Derived Natural Ingredients

Also defined in part 1 is a derived natural ingredient. It is one that has greater than 50% natural origin, but has been modified by defined chemical and/or biological processes. The allowed processes that might be used by smaller soap and cosmetic manufacturers include carbonation, hydrolysis, reduction, and saponification.9

Natural Cosmetic Product

Part 2 of the standard defines how to calculate the percentages of natural or natural-derived ingredients in order to determine if a product can be considered “natural” or naturally derived.

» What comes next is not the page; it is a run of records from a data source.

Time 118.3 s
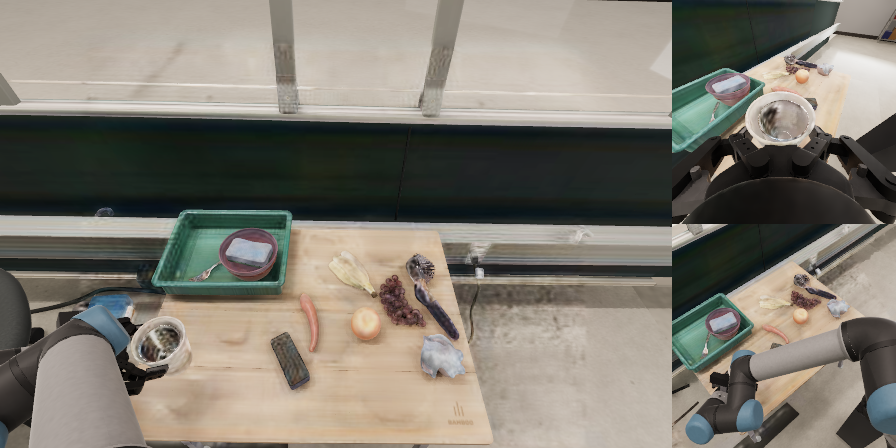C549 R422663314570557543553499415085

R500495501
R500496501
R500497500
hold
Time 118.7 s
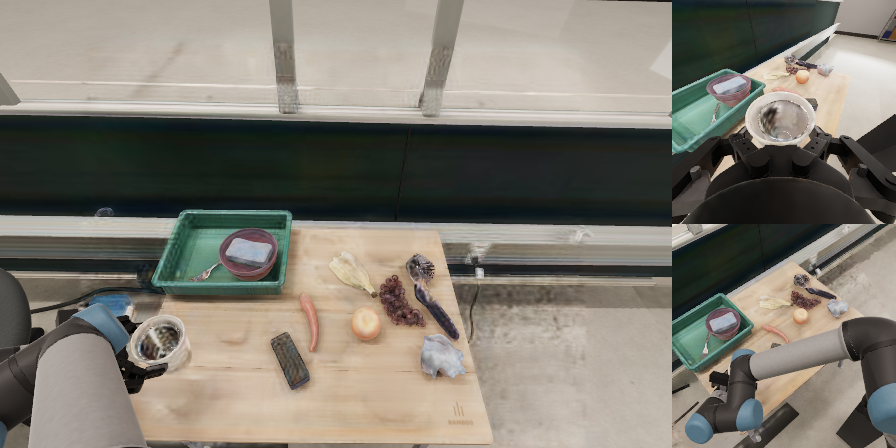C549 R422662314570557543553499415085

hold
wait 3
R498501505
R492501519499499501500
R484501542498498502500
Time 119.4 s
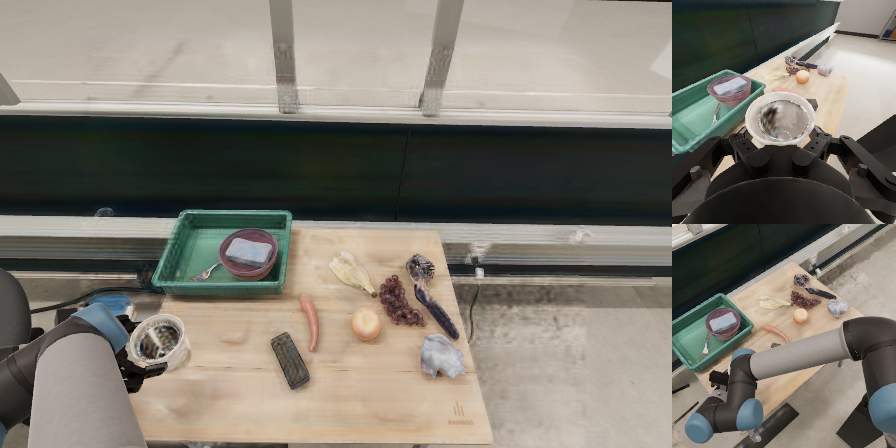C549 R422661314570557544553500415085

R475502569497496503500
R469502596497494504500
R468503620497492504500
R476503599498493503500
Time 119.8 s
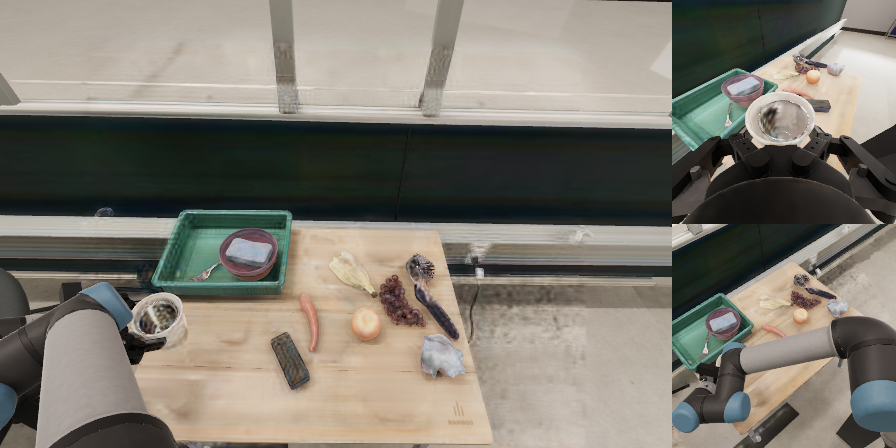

It contains a LOT of mathematical formulas to work out the percentage of natural components in the final product.

Best Practice

If you want to document that your cosmetic ingredients and/or products meet an established standard for “natural” or “natural derived,” the ISO standard is probably your best bet.

See also my previous blog post from 2016: ISO Issues Natural and Organic Cosmetic Guidelines

Navigating the Rules and Regs book by Marie Gale

Besides labeling, there are many other laws and regulations that apply to handcrafters. To find out which ones apply to you and how to comply with them, buy my book and keep it handy!

  1. FDA Small Business Cosmetic FAQ Q7 ↩︎
  2. Astiana v. Hain Celestial Grp., Inc., 783 F.3d 753, 759-60 (9th Cir. 2015) ↩︎
  3. HR 5017 (2020) ↩︎
  4. FTC Approves Four Final Orders Barring Companies from Making False All-Natural Claims ↩︎
  5. The synthetic ingredients cited in the cases were: dimethicone, caprylyl glycol, ethylhexyl glycerine, phenoxyethanol, polyethylene, butyloctyl salicylate, neopentyl glycol diethylhexanoate, and poly quaternium -7, -11 and -37. ↩︎
  6. NPA Illustrative list ↩︎
  7. NPA Application Form ↩︎
  8. According to the standard, genetically modified plants can be considered as natural ingredients in certain parts of the world. ↩︎
  9. A full list of all reactions is included in the standard. ↩︎


2 responses to “Natural Ingredients and Products”

  1. Lori Nova Endres

    Another great post Marie! “Natural” has been a source of confusion for so long, for so many makers. We’ll refer our students back to this post if they need clarification. Thank you 🙂

  2. Great info! Thank you for this, it’s a good reminder. It’s so easy to say “all-natural” but we have to remember not to.